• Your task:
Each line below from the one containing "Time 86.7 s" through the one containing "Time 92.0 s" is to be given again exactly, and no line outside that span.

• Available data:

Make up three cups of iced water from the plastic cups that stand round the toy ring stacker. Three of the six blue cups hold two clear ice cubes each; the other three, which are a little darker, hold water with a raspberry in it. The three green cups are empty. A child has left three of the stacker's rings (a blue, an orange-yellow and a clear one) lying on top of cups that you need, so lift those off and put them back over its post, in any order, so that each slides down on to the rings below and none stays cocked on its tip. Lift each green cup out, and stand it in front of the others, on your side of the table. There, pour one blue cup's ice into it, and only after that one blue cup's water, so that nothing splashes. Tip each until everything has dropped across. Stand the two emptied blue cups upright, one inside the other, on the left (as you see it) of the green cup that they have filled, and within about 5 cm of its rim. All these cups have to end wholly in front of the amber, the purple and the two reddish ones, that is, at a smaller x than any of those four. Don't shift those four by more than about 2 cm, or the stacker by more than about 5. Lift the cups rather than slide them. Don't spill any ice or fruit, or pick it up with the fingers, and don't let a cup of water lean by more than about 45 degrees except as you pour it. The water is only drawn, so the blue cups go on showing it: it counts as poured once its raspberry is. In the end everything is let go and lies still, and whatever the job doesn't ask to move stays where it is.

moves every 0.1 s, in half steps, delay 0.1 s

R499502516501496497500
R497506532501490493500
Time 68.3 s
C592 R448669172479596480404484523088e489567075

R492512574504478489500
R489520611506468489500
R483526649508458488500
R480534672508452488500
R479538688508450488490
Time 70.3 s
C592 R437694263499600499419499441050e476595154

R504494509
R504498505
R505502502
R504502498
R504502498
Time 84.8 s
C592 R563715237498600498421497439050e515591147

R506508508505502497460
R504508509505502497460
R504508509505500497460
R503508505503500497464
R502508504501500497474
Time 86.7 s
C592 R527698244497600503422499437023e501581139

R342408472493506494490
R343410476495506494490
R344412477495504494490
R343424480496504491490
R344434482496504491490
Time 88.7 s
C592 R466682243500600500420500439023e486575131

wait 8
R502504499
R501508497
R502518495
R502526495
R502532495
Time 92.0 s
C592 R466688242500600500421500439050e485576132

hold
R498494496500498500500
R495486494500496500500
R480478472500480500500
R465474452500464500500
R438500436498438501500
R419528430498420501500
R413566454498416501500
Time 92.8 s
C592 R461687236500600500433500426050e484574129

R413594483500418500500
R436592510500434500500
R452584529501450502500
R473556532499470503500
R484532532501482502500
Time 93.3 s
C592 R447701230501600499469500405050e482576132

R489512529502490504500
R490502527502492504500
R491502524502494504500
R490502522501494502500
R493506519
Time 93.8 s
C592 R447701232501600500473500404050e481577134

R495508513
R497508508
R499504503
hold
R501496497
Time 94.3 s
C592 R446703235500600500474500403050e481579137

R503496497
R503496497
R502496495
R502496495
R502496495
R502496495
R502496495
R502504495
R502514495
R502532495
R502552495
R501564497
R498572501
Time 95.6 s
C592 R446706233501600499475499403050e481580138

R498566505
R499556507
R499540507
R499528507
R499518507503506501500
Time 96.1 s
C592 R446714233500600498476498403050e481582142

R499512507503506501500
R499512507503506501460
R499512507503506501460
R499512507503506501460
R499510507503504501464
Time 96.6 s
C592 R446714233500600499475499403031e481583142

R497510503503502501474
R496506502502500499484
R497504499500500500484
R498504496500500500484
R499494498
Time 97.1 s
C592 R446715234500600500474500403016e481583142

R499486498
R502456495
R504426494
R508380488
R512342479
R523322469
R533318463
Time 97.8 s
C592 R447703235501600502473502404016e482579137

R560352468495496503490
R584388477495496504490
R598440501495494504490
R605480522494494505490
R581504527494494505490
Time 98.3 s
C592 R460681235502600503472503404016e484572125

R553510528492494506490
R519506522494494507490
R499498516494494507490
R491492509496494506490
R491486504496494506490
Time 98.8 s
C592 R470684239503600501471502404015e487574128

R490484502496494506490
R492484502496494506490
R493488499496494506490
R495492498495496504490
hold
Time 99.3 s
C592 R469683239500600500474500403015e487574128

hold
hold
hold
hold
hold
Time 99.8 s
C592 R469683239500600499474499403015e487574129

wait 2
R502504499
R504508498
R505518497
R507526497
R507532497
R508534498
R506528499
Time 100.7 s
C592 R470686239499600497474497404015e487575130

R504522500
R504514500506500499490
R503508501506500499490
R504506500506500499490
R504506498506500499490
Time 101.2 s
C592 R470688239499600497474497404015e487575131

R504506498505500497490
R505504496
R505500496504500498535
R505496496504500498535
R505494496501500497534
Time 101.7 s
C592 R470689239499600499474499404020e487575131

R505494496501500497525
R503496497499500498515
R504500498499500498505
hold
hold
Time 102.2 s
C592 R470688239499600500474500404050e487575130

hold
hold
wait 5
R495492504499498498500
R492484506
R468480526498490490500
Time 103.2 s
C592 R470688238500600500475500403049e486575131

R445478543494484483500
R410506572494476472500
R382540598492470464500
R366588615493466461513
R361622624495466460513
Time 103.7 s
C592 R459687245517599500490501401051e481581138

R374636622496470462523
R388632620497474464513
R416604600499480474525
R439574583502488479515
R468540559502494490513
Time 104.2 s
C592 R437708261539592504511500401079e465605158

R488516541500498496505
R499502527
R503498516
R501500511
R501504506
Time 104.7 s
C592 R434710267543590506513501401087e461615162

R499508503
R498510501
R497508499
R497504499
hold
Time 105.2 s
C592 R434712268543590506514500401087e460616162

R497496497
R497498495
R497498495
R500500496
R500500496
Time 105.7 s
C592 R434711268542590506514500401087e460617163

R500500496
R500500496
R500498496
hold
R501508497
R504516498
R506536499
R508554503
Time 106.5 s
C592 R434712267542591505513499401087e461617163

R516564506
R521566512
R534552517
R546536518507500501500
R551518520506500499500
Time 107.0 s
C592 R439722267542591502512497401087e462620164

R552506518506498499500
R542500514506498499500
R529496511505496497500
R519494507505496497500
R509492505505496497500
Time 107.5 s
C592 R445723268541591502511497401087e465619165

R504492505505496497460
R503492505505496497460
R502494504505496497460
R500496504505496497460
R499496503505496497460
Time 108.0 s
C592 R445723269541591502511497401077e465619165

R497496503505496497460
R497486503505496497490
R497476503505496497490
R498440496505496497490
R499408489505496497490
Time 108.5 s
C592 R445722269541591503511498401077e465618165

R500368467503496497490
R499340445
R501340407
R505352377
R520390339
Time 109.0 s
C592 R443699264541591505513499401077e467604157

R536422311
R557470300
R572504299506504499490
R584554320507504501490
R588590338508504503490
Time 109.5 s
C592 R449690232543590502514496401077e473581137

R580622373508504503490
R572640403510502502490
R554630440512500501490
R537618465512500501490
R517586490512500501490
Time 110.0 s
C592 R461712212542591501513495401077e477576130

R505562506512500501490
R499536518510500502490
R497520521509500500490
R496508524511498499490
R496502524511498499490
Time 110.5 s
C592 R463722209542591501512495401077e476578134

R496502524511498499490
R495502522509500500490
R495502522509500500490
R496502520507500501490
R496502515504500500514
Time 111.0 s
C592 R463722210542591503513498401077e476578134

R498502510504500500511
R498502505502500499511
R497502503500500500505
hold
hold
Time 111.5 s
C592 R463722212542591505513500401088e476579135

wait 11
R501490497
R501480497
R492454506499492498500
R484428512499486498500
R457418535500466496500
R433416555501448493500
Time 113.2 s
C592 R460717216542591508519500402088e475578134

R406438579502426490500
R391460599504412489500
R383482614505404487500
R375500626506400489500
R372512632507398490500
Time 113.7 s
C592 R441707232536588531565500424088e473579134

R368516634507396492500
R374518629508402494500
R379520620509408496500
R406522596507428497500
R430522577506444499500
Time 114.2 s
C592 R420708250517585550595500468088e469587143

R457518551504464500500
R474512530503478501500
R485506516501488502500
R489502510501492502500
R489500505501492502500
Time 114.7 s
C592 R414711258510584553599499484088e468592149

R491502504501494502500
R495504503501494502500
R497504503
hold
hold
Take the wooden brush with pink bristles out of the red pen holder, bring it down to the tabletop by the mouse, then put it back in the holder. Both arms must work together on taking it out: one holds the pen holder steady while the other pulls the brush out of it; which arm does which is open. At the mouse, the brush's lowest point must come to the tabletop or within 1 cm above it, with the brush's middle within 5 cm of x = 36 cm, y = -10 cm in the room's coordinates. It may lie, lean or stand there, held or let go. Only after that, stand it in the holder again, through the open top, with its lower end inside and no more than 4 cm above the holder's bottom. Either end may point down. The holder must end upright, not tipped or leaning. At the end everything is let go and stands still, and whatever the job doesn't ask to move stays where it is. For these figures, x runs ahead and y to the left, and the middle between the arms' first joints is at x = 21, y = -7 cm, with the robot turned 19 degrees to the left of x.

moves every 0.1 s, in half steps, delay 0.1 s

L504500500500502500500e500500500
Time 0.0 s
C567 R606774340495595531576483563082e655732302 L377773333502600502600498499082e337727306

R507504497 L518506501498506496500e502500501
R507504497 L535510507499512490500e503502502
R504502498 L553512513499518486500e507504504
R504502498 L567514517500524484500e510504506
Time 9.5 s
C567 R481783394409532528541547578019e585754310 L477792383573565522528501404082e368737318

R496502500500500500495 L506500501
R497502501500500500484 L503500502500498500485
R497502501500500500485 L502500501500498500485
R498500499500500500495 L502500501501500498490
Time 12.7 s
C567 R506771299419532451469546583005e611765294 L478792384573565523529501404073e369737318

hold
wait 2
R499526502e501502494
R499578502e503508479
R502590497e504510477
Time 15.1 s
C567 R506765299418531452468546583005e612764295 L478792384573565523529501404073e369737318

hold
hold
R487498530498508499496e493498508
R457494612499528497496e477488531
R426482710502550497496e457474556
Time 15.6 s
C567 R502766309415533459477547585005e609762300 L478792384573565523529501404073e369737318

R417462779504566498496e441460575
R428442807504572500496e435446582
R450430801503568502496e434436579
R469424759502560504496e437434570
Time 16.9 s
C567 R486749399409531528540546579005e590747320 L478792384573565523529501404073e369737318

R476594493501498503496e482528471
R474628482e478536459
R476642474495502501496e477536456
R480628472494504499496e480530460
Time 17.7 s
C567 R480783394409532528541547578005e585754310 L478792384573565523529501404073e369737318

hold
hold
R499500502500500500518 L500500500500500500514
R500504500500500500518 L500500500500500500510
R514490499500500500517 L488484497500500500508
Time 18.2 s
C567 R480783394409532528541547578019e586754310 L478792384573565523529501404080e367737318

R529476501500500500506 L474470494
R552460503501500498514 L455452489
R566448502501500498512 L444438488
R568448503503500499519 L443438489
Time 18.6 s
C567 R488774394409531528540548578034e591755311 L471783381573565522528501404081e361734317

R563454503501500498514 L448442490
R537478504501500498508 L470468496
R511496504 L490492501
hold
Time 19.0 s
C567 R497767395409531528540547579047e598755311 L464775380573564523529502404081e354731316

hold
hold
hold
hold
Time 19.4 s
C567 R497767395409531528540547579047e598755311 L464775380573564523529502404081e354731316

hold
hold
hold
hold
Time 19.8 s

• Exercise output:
Time 86.7 s
C592 R527698244497600503422499437023e501581139

R342408472493506494490
R343410476495506494490
R344412477495504494490
R343424480496504491490
R344434482496504491490
Time 88.7 s
C592 R466682243500600500420500439023e486575131

wait 8
R502504499
R501508497
R502518495
R502526495
R502532495
Time 92.0 s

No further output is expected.